To understand these performance benchmarks, “Observability” became an important aspect that we needed to look into. With good observability in place, we can easily monitor the health and performance of our system. We can also perform several load tests with some tweaks in the system and be able to know the influence in performance right away.
The following sections will explain how we easily gained insight into these performance metrics listed above thanks to the rich visualizations in Azure Application Insights.
Solution
Azure Functions offer built-in integration with Application Insights. From App Insights, you can get information such as the number of Azure Function instances, request and dependency telemetry of the Azure Function, etc. When working with event-triggered Azure Functions with Event Hub, App Insights is also capable of tracking the outgoing dependency telemetries to Event Hub, calculating the time spent in Event Hub queue (image 3), showing the end-to-end flow of the system connected through Event Hubs (image 2), and so on.
This section introduces four useful features and insights you can get from App Insights: Application Map, End-to-end transaction details, number of Azure Function scaled instances, and end-to-end latency.
1. Application Map
Application Map shows how the components in a system are interacting with each other and shows the average of each transaction duration. The transactions that contain failures are marked in red. The percentage of the failing transactions are also indicated aside. From Application Map, you can easily tell which part of the system is failing, or which part of the system might be causing a bottleneck and needs improvement.
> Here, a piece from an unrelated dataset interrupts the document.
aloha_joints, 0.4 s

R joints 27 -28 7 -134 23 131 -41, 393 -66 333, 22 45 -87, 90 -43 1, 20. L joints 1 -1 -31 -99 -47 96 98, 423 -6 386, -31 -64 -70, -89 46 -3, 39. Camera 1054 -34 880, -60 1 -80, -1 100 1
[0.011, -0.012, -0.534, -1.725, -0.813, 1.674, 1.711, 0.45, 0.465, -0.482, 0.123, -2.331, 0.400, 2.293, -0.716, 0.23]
After sending the expected load to your system, you can go to App Insights in the Azure portal, and on the sidebar, click on Application Map. You may need to press “update map components” if the components are tracked by different App Insights.
From the screenshot above, we could easily tell that our calls to the database are having some issues. By clicking directly on the arrows, we can drill into some metrics and logs for those problematic transactions.
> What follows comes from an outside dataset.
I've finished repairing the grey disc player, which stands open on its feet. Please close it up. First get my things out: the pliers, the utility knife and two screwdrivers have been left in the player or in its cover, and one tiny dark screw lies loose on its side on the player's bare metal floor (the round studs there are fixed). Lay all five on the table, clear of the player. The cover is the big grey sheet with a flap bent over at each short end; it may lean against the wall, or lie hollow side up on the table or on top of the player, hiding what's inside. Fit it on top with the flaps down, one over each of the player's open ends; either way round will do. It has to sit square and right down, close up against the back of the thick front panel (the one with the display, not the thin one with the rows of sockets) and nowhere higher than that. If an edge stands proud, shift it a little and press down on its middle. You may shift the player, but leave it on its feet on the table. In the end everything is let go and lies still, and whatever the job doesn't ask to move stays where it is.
2. End-to-End Transaction Details
End-to-end transaction details show how your system components interact with each other in chronological order. This view also shows how long an event is spending in the Event Hub queue with some backward calculation. You can also drill into the telemetry of each component from this view, which makes it easy to troubleshoot across components within the same request when an issue occurred.
As soon as we drilled down into the problematic transactions and looked at the timeline, we realized that our outgoing calls for each event are waiting for one and another to finish before making the next call, which is not very efficient. As an improvement, we changed the logic to make outgoing calls in parallel which resulted in better performance. Thanks to the visualization, we were able to easily troubleshoot and gain insight on how to further improve our system.
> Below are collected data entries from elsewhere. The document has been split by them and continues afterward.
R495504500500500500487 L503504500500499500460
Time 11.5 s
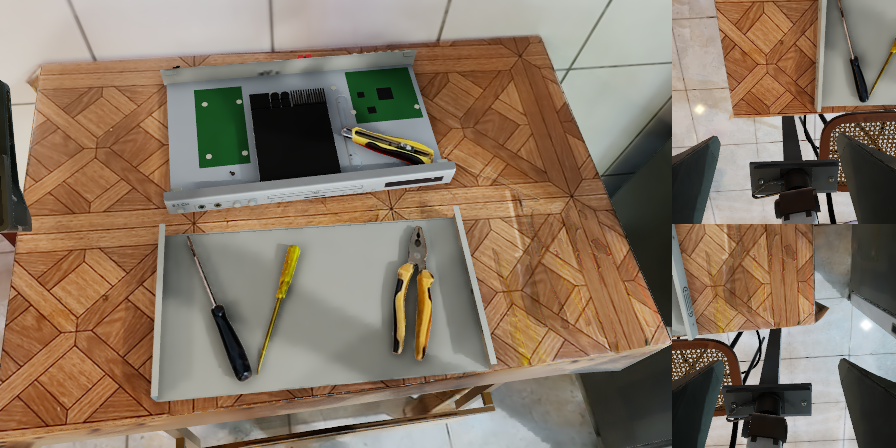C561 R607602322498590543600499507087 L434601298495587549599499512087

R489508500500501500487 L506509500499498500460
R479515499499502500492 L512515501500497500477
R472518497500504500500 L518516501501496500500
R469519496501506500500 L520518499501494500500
3. Azure Function Scaled Instances
While Application Map also shows you how many instances that Azure Function scaled to within the selected period, from Live Metrics, you can see how many instances Azure Function has scaled to in real-time.
However, the number of function instances is not available from any default metrics at this point. If you are interested in how the number of Azure Function instances changed over a period of time, or would like to know how many instances that Azure Function had scaled to in the past, you can query the logs in Log Analytics (also possible within Application Insights) by using this Kusto query below:
traces | where ......// your logic to filter the logs | summarize dcount(cloud_RoleInstance) by bin(timestamp, 5m) | render columnchart
4. End-to-End Latency
At first sight, it may be tempting to think that we can get the end-to-end latency by just adding up these number of average durations in Application Map. However, if you check the end-to-end transaction details, you will realize that depending on how you implement the logic, function duration can include the dependency call duration, or even last longer than the second function. Also, “time spent in queue” (third bar in the screenshot below) will not be reflected in the Application Map. Therefore, calculating end-to-end latency with Application Map can be tricky since there might be some actual overlaps or latency that are not reflected.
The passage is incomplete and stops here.